Anyway, I know it's a bit jumping to conclusions but from your experiences, would you say good or nay?

That's the first part.

Second part, is how do deal with continuous what about you?
I ask a little about her, just before I can follow up with deep dive, she's "What about you?"

It's almost like a desperate attempt to keep something going.
I didn't say conversation because I feel like it's almost like throwing ball back after baiting.
I don't know, something's off. But the conversation lasted a while, so might not be a polite attempt...maybe.

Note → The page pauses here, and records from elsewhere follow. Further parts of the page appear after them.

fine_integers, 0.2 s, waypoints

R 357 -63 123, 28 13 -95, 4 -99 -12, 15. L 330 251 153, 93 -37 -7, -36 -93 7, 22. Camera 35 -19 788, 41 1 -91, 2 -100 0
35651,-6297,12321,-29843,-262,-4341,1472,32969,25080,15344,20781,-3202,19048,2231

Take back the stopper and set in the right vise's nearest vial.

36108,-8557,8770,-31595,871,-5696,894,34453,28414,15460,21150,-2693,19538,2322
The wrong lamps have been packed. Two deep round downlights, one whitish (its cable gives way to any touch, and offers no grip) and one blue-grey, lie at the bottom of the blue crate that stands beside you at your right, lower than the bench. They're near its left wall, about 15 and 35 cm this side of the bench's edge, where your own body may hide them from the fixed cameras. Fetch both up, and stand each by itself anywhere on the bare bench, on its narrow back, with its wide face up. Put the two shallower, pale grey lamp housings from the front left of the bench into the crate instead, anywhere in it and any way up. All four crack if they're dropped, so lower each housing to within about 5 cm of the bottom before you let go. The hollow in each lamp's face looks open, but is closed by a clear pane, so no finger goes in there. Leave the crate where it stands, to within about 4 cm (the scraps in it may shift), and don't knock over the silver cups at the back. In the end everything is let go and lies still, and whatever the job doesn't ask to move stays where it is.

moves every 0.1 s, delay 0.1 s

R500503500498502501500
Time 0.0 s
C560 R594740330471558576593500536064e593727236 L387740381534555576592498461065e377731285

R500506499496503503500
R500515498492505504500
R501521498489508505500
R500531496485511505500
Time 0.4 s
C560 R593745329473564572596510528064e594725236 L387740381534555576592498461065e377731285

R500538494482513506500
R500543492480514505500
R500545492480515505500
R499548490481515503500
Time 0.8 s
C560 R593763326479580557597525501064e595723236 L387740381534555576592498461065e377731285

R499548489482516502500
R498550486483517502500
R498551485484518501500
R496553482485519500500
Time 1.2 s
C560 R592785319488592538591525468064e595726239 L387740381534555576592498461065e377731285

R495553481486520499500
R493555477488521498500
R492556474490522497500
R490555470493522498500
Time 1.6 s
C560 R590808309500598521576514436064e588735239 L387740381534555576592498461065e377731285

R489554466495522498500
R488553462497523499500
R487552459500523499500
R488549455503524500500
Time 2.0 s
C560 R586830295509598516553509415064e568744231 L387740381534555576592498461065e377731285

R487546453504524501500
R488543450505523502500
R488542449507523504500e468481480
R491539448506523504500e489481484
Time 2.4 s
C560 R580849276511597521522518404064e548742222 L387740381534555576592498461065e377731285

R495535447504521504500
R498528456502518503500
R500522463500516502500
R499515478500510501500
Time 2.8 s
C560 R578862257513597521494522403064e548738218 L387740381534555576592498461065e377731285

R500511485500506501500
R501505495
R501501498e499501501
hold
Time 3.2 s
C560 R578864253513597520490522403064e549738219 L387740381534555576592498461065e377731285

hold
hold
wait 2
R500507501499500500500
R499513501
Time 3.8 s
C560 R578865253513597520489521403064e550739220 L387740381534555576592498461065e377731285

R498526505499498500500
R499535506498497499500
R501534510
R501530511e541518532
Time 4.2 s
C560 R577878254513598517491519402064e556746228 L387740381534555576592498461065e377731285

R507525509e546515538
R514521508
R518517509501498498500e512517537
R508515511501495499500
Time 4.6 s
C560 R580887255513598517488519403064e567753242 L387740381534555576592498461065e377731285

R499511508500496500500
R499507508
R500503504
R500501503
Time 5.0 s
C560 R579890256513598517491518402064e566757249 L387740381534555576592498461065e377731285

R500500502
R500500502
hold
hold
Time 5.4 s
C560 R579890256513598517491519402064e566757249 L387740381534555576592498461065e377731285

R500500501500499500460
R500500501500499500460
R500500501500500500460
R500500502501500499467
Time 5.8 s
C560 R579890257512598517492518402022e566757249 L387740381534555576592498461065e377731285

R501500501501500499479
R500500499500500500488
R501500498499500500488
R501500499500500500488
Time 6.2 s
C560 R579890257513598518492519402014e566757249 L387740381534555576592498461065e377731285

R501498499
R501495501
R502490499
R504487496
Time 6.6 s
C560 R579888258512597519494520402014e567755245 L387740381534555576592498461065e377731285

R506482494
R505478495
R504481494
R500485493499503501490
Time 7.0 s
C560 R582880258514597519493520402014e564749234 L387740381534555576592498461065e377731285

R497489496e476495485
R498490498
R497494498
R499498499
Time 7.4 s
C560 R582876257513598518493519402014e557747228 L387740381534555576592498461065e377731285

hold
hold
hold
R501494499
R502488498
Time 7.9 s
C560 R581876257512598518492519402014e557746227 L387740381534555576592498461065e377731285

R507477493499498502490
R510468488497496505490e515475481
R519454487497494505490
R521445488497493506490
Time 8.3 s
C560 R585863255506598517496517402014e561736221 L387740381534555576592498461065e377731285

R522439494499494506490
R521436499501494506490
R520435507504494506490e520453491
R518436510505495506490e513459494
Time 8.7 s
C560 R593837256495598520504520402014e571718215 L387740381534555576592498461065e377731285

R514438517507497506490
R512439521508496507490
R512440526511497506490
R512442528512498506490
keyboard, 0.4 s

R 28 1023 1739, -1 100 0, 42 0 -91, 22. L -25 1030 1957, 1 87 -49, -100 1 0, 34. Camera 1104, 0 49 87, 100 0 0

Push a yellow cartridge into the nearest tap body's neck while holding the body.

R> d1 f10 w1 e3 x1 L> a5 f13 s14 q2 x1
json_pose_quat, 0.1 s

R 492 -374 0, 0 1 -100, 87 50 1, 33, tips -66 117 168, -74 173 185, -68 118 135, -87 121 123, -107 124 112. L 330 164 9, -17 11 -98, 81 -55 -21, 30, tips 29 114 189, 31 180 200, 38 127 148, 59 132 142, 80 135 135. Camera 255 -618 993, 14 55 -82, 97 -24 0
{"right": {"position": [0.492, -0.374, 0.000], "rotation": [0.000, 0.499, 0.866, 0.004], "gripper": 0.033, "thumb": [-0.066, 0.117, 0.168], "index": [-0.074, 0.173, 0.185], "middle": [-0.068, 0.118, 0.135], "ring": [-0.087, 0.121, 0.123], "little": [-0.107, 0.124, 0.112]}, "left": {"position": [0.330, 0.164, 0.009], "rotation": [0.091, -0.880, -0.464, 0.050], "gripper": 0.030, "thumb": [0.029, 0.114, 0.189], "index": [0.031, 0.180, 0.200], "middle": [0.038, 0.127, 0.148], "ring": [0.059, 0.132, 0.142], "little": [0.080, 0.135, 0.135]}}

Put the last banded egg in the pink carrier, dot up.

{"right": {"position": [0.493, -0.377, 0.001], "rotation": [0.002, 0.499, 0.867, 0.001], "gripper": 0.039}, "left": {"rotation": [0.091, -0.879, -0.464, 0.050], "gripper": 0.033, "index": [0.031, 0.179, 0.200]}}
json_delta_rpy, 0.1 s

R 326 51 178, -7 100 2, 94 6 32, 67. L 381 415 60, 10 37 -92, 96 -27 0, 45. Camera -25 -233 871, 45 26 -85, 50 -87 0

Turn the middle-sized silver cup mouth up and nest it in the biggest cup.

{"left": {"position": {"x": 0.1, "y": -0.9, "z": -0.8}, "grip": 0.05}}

I do noticed, that her smile was gone compared to her first half of conversation.
Which I guess is normal, you don't usually keep smiling, but maybe boring topics.
I have to review your material on that part in case, I'm missing a crucial detail.

"Well then, go for compliance if you're unsure! you doofus!"
That's where I blooped, I forgot to see which stop she's getting off to give the moment of truth compliance.
She did comply to basic compliance.

In fact, I had a good flow to set up a date right then and there but I only thought of it after thought.
"Number swap article" or the "Approach from text article JGIG"
I thought of a "relevancy just happens technique"

Her: I love sushi!
Me: You're kidding, you too?
Her: I just can't stop
Me: Oh tell me about it, a party plate, gonna be all gone if I'm there
Her: Just down all of it!

Could of easily said, 'Hey, let's grab some sushi sometime"
Not duh, yet I missed.

Now I'm left with "patterns" but no results to confirm.
She did show a little more :l as we chatted and she started to look ahead of the bus (stop soon, I saw this movement too. Could have dropped a "number swap" move from your article then and there.

Lastly
I want to reiterate that I noticed her :l and ask what do you think?

I'm wondering if her :l face, might not be "I'm so bored of this topic" because we were talking about things she does too. Unless she was lying to qualifying to me! But nonetheless, do you think it's also a cue for "Come on, ask my number already, my stop is coming up!"

I was keeping an eye on her body language. "oh school topic" = bored face
so I changed it, then she was smiling. She did glance at her phone in her purse when it vibrated and directed attention back to me.
But at the end, she just kept the :l....despite of talking something she was agreeing on.
She was also answering in an "not as excited as the beginning of conversation" in her tone.
It wasn't completely monotone and draggy, but it wasn't as filled with excitement as the start.

Interesting...

Best,
Lawliet

Author
Chase Amante's picture

Lawliet-

"What about you?" in my experience usually means you're not leading the conversation well enough. She's trying to find some way to keep the conversation going, so she decides to effectively ask you whatever you just asked her... But in a weak way.

If you run the conversation well enough (i.e., active listening), she'll never have the chance to ask what about you, often because you'll already have moved off that initial starter topic in a way it doesn't make sense for her to ask you this by the time she hits a break in the conversation.

If you're getting it quickly, sometimes it's an effort to prevent deep diving, yes. Both the girl and the guy feel more connected when the girl talks about herself, so this is sometimes a not-so-subtle way of putting the spotlight on you to say, in essence, "I am done talking about myself; this connection goes no further." If you're having it happen later into interactions, it may mean you're missing escalation windows and girls are auto-rejecting (or, alternately, just deciding this isn't going anywhere and trying to make their exits).

Chase

LateGame's picture

If she came from an intensely painful childhood teasing experience - especially ugly duckling syndrome - this is a big teasing red flag.... same for men. It takes a gentle hand to tease both.

Author
Chase Amante's picture

LateGame-

Yes, great point.

People who suffered a lot of teasing tend to be really sensitive to any teasing.

Sometimes a near-total inability to laugh at themselves. Which can make them kind of downers to be around... Hair-trigger tempers for teasing and all that.

Usually best to avoid teasing altogether if you find out she has history like this.